The local recursive name server could do caching too.
Radu has specifically mentioned a function named "ns_resolv" -- I am
personally not aware of which API that is a part of, but my take was
that was of type 1 in the above list.
I don't do much DNS resolving code writing, but from looking at the
functions available in resolver(3), I think SPF evaluators are more
likely to call a function with a prototype of (name, type) and get back
a list of entries that match only the specified type rather than one
that decodes DNS formatted packets (the former, being more abstract, is
more futureproof, expandable and scalable, which may play into someone's
choice of API). This is just my opinion, as a programmer in general,
not as someone who as written an SPF evaluator. The fact that the
actual query result packet may include additional records is beside the
point, because the SPF evaluator never sees them -- but the local
caching name server does and may add them to its cache which is then
served out of on subsequent requests (this is the whole point of the
additional section -- there's a good chance that if you are asking for
MX, you're going to need the As for those also, so I'll include them).

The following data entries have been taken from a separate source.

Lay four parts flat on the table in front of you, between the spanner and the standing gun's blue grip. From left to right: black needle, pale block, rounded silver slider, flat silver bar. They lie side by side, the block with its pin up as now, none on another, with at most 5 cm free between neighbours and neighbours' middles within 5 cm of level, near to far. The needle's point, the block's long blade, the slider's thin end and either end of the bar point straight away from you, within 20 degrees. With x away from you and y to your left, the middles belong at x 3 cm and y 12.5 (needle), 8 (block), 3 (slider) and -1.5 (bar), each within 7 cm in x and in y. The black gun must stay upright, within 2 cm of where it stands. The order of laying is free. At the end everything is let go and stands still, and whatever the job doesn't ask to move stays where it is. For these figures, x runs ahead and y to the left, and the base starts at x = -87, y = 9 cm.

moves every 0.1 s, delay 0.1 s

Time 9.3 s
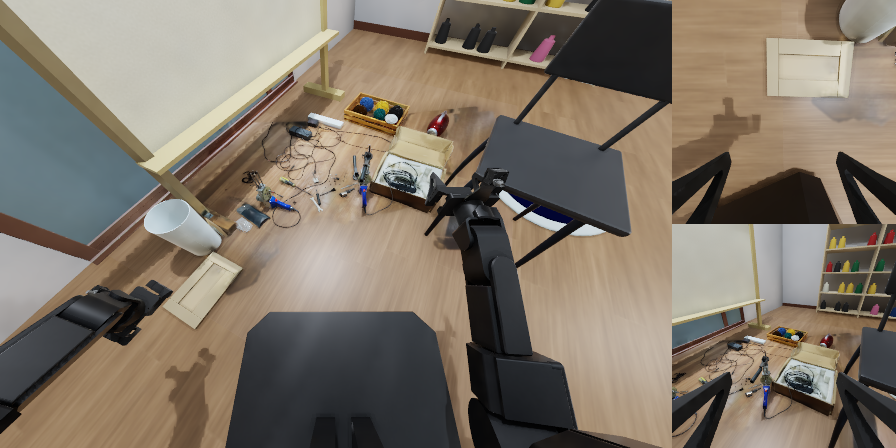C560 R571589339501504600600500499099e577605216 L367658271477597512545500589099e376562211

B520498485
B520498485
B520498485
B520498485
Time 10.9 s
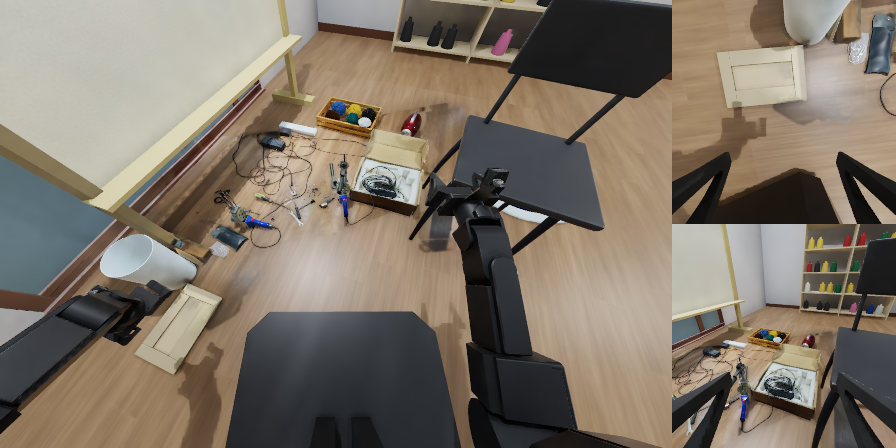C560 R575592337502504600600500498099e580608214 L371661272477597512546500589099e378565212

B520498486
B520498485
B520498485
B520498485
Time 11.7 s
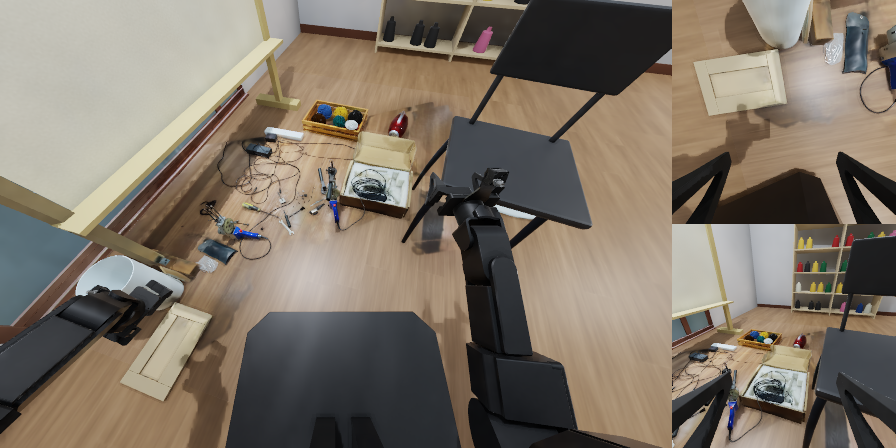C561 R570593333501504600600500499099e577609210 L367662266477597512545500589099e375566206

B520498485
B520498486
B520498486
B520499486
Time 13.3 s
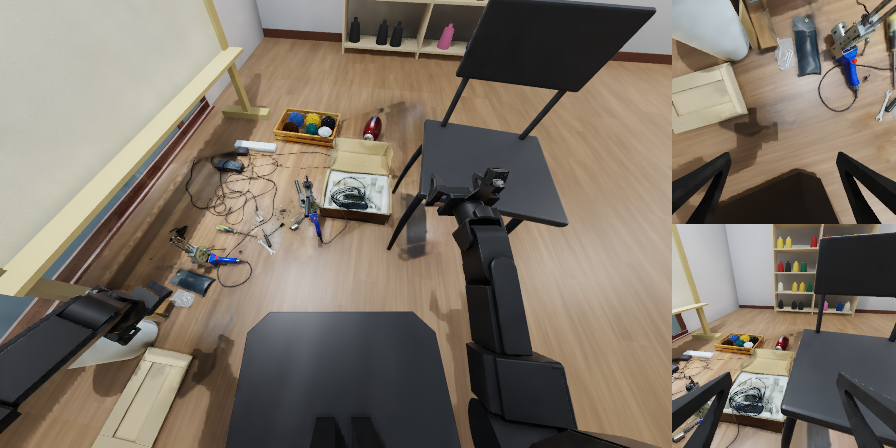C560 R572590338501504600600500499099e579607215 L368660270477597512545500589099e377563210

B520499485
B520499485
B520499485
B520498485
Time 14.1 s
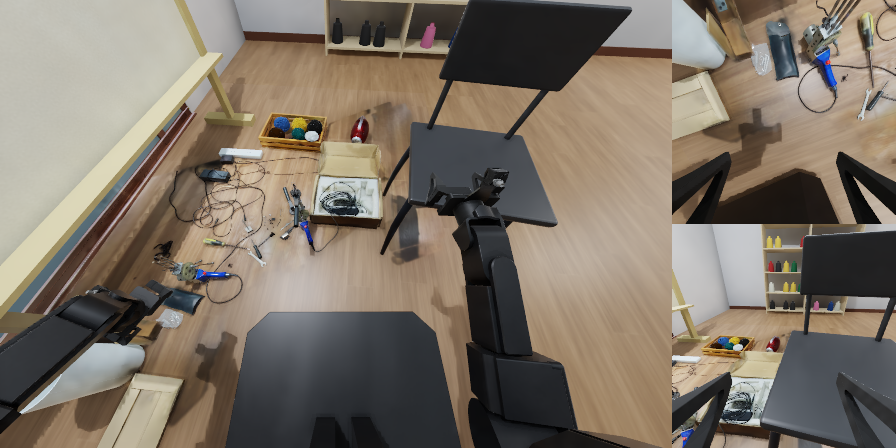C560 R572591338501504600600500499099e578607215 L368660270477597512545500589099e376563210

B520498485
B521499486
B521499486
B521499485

So the SPF evaluator does:
mxes = resolve('pobox.com', 'MX');
foreach mxrr of mxes
resolve (mxrr, 'A')
For pobox.com this is a total of 9 calls to my hypothetical resolve()
function. Any given DNS query for MX may or may not result in
additional A DNS queries to resolve the contents of the MX if the local
DNS didn't already get populated with parts of the results from previous
queries.
For example, you should never have to actually send a packet for a DNS
query for NS records after performing some other query because the NS
records are always included in the additional section, and should be in
the local name server cache.
Compare what's returned by "dig mx pobox.com" and "dig mx
leave-it-to-grace.com". Note the contents of the "additional section".
For whatever reason (I suspect packet size), A records for the pobox.com
MXs _are_not_ included in the response. leave-it-to-grace.com's
response _does_ contain the A record for the sole MX.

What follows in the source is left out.